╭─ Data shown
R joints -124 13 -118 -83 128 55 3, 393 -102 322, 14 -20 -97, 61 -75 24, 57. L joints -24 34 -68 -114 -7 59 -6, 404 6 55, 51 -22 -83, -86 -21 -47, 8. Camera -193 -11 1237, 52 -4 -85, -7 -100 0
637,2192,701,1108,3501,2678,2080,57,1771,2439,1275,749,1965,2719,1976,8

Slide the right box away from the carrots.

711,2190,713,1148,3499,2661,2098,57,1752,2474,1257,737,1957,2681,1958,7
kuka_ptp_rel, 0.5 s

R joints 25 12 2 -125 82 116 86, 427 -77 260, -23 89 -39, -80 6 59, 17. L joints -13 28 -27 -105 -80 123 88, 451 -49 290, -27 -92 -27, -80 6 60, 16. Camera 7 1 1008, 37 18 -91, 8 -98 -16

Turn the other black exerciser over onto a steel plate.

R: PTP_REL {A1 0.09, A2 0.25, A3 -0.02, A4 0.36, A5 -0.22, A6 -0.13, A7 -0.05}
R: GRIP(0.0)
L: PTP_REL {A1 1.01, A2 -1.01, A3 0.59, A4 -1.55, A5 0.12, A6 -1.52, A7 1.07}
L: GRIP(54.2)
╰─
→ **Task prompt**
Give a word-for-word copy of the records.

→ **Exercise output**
R joints -124 13 -118 -83 128 55 3, 393 -102 322, 14 -20 -97, 61 -75 24, 57. L joints -24 34 -68 -114 -7 59 -6, 404 6 55, 51 -22 -83, -86 -21 -47, 8. Camera -193 -11 1237, 52 -4 -85, -7 -100 0
637,2192,701,1108,3501,2678,2080,57,1771,2439,1275,749,1965,2719,1976,8

Slide the right box away from the carrots.

711,2190,713,1148,3499,2661,2098,57,1752,2474,1257,737,1957,2681,1958,7
kuka_ptp_rel, 0.5 s

R joints 25 12 2 -125 82 116 86, 427 -77 260, -23 89 -39, -80 6 59, 17. L joints -13 28 -27 -105 -80 123 88, 451 -49 290, -27 -92 -27, -80 6 60, 16. Camera 7 1 1008, 37 18 -91, 8 -98 -16

Turn the other black exerciser over onto a steel plate.

R: PTP_REL {A1 0.09, A2 0.25, A3 -0.02, A4 0.36, A5 -0.22, A6 -0.13, A7 -0.05}
R: GRIP(0.0)
L: PTP_REL {A1 1.01, A2 -1.01, A3 0.59, A4 -1.55, A5 0.12, A6 -1.52, A7 1.07}
L: GRIP(54.2)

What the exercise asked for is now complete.